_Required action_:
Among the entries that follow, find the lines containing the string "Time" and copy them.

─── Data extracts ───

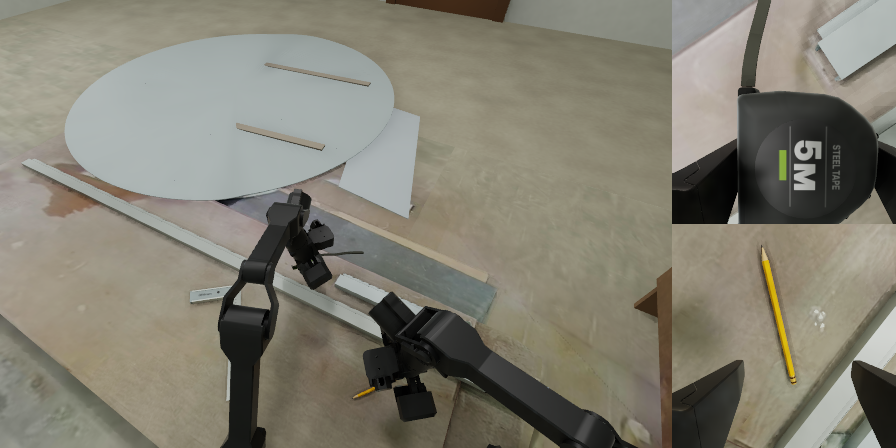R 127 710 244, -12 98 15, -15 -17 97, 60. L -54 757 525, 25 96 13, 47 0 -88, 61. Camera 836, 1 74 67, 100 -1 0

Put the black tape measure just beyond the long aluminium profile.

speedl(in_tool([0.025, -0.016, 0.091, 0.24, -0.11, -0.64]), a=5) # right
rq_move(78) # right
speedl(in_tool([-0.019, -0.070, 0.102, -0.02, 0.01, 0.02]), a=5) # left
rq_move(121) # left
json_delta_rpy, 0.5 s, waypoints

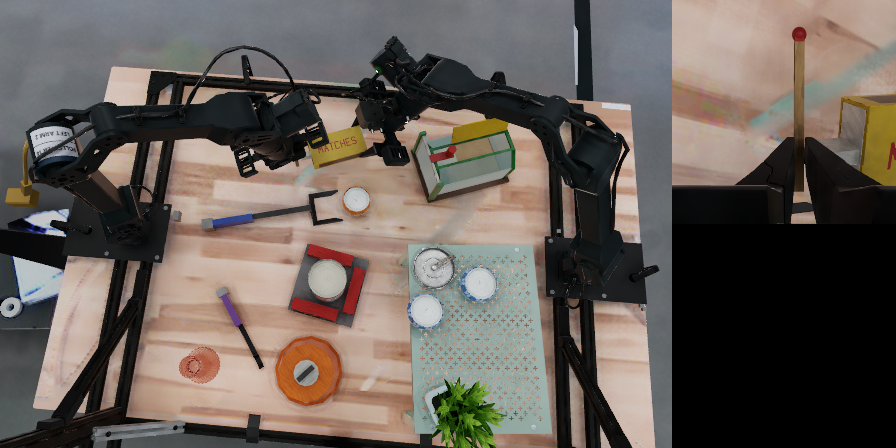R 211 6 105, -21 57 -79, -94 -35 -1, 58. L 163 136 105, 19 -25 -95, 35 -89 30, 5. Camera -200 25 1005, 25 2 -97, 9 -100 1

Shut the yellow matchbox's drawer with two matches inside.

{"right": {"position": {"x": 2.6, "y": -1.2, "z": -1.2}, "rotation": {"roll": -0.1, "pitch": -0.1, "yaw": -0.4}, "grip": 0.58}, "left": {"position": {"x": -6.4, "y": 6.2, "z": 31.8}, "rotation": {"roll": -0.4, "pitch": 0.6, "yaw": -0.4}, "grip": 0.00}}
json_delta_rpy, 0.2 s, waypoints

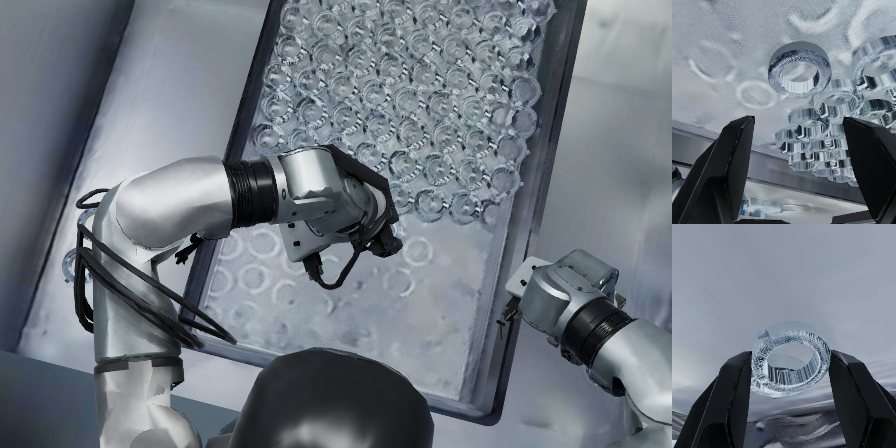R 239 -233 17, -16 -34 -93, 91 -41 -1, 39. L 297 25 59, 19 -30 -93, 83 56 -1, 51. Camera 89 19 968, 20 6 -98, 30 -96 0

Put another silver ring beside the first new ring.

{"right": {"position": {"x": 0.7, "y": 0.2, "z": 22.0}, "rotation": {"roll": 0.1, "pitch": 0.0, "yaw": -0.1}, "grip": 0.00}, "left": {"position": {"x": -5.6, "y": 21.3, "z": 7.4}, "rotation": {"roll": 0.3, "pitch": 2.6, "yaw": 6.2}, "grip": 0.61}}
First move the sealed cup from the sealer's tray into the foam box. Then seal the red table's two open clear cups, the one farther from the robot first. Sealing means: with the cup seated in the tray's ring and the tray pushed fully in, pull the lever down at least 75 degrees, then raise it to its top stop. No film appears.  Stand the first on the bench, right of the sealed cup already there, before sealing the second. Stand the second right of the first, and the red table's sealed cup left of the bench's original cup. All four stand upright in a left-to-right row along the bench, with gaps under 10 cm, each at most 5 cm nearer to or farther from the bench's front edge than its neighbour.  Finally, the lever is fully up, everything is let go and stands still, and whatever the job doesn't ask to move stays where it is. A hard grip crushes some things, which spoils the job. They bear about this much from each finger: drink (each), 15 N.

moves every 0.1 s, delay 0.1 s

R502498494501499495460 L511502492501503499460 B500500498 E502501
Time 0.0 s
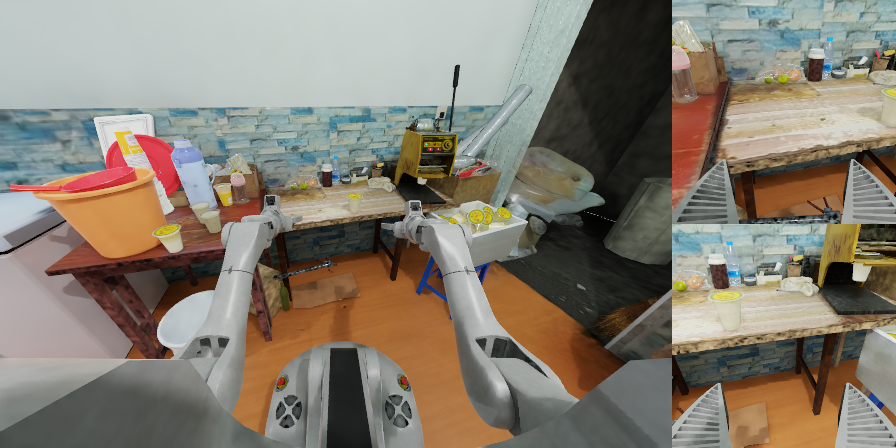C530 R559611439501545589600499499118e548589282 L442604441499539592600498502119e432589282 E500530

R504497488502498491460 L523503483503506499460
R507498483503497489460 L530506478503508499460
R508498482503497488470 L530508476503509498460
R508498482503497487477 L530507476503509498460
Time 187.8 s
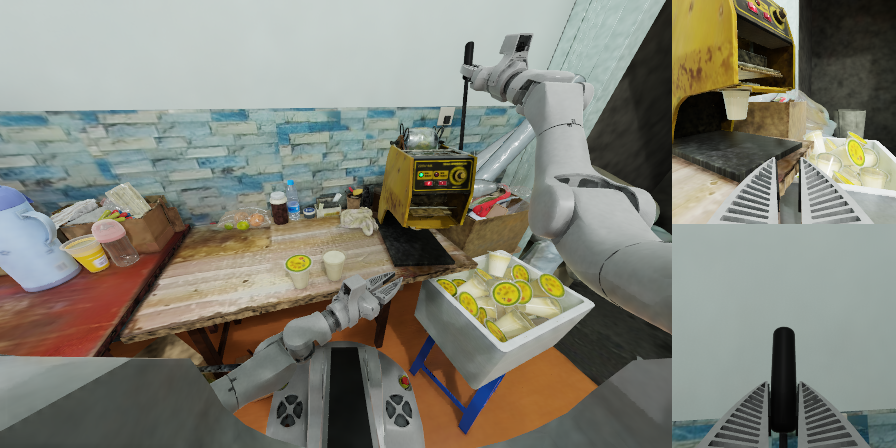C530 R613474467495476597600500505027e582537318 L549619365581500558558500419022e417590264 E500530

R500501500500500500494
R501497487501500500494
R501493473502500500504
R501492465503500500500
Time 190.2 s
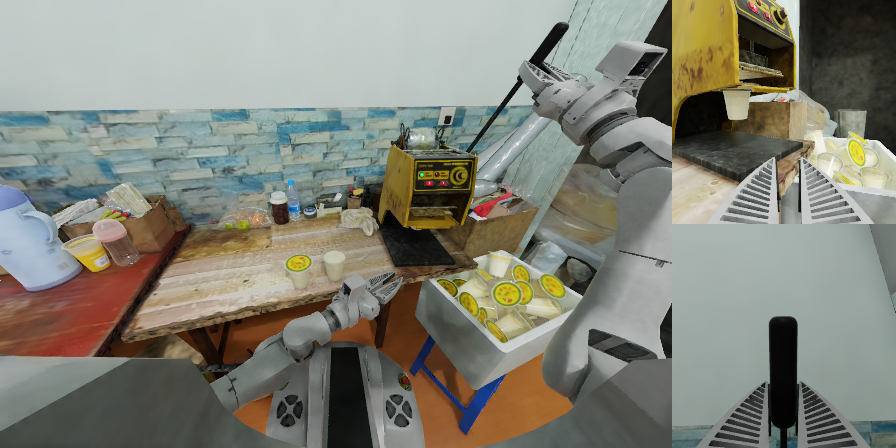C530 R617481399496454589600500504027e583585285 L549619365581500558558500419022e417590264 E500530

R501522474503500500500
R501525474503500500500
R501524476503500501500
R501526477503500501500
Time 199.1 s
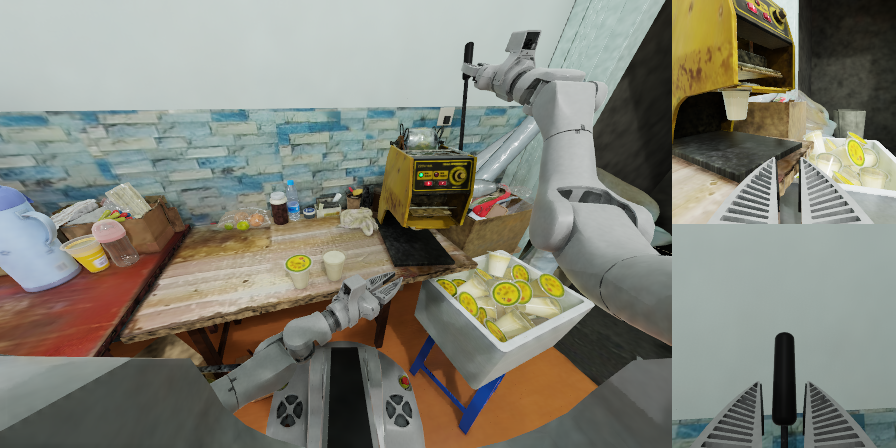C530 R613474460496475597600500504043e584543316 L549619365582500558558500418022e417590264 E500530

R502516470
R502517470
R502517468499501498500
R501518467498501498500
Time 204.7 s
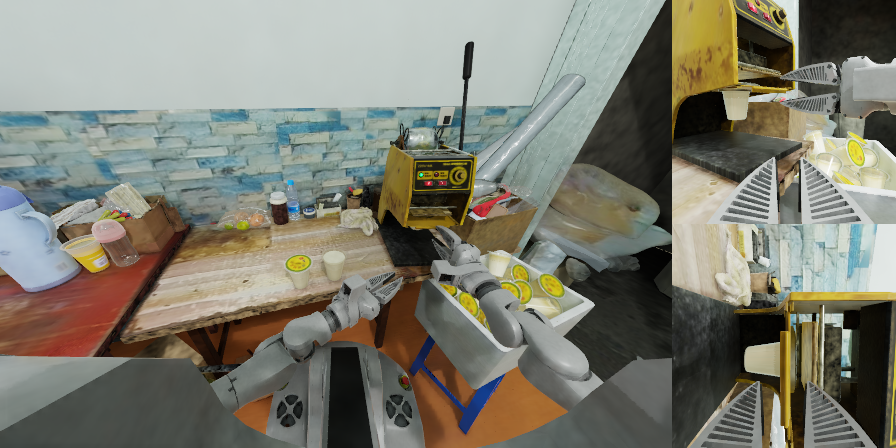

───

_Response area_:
Time 0.0 s
Time 187.8 s
Time 190.2 s
Time 199.1 s
Time 204.7 s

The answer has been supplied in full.